Here is the final point. If a contracting
party has no means and resources to exploit a digital right or
electronic right or a given bundle of them, then that same party has no
business taking (or reserving to themselves) those same digital or
electronic rights by contract or even negotiating such a position by and
between publishing lawyers or entertainment attorneys. To analogize, if
I am a screenwriter who options or sells my script to the Acme
Production Company, LLC, through an entertainment lawyer, how should I
react if Acme asks me to specifically and contractually grant them
"theme park rights" in my literary property in the negotiation between
the entertainment attorneys? (Don't laugh - this practice is now very
prevalent in film and entertainment deals).
Well, if Acme doesn't
have its own theme park, I (or my entertainment attorney) now have a
powerful argument for reserving the theme park rights to myself instead.
"Hey, Acme", I (or my entertainment attorney) say, "... how do you have
the unmitigated gall to ask me for my theme park rights, when you don't
even have the ability to exploit or use them yourself? You don't even
have a theme park!" I (or my entertainment attorney) then make it clear
to Acme that I don't intend to be giving them any trophies that they can
put on a shelf to collect proverbial dust.
The same argument can
work in the publishing context, particularly as argued between
publishing lawyers and entertainment attorneys, regarding the digital
right or the electronic right. The author can proverbially cross-examine
the publisher (or try to cross-examine the company's publishing lawyer
or entertainment attorney) as to what successful past uses they have
made of other author's digital rights or electronic rights across
multiple books. The company President may fudge the answer, but the
publishing lawyer or entertainment attorney representing the publisher
must answer truthfully. (One good reason to negotiate through counsel).
If
the true answer to the question is "none", then the author can use the
"trophy" argument stated above. If the true answer is, alternatively,
"some", then the author has a negotiating opportunity to compel the
publisher and its publishing lawyer and entertainment attorney to
contractually commit to digitally and electronically publish the
author's work, too. The author can argue: "I won't grant you the digital
right or electronic right unless you, publisher, contractually commit
in advance as to how specifically you will exploit them, and how much
money you will spend in their development and marketing". The author or
the author's publishing lawyer or entertainment attorney can then carve
those electronic right and digital right commitments right directly into
the contract, if the author has the leverage to do so.
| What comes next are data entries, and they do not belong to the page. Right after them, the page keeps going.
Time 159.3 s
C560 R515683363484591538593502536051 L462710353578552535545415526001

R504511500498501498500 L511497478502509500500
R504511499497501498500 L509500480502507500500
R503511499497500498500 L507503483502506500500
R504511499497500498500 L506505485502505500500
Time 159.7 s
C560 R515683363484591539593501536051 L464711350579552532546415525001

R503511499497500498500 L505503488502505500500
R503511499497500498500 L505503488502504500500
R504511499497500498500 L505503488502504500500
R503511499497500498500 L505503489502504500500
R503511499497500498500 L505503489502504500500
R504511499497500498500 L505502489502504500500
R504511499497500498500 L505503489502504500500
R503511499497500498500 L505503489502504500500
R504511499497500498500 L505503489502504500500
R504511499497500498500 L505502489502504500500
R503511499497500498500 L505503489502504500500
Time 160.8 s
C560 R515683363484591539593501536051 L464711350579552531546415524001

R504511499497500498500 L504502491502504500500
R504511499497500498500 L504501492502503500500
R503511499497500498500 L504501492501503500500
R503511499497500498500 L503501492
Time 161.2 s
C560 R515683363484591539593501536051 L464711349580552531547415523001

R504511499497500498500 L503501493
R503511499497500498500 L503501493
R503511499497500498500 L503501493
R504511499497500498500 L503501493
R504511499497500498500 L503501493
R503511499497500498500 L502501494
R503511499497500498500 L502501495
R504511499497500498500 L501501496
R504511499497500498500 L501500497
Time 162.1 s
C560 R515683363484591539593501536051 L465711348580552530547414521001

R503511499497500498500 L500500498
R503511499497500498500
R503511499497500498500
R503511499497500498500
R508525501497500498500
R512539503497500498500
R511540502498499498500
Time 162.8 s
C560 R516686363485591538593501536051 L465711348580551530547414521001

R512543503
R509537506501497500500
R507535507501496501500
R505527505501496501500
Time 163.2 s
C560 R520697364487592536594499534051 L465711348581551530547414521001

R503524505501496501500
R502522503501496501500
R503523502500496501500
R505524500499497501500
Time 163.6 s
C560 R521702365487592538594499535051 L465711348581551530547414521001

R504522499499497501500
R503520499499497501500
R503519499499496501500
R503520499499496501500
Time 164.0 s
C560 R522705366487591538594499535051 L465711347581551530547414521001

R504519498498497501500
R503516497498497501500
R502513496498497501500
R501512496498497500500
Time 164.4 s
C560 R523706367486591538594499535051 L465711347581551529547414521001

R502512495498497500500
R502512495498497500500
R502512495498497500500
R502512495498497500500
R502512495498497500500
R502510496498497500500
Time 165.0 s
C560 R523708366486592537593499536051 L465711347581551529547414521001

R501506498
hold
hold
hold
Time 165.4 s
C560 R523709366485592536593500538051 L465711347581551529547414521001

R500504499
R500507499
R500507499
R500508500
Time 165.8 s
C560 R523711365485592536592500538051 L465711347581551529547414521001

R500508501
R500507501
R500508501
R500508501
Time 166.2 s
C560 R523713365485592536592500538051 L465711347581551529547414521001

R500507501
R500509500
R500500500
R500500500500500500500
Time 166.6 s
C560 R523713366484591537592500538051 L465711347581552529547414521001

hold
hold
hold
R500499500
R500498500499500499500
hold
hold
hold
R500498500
Again, one
should not try this at home - but instead use a publishing lawyer or
entertainment attorney.
Needless to say, once the author makes the
publisher commit, presumably through publishing lawyer or entertainment
attorney counsel, to a development budget or other marketing or
"release" commitment for the digital right or the electronic right, then
both the author and the publisher might thereby also have some basis
for numerical valuation of the rights themselves. And, it is an entirely
reasonable argument for an author or author's publishing lawyer or
entertainment attorney to say to a publisher that: "I will license/sell
you the following listed digital right[s] or electronic right[s] if you
pay me the following additional amounts for them:_____________________.
And in the blank space, the rights can be listed like menu options as
they have been broken out in Item #1 above, each to which separate
dollar values - that is, price-tags - are now assigned.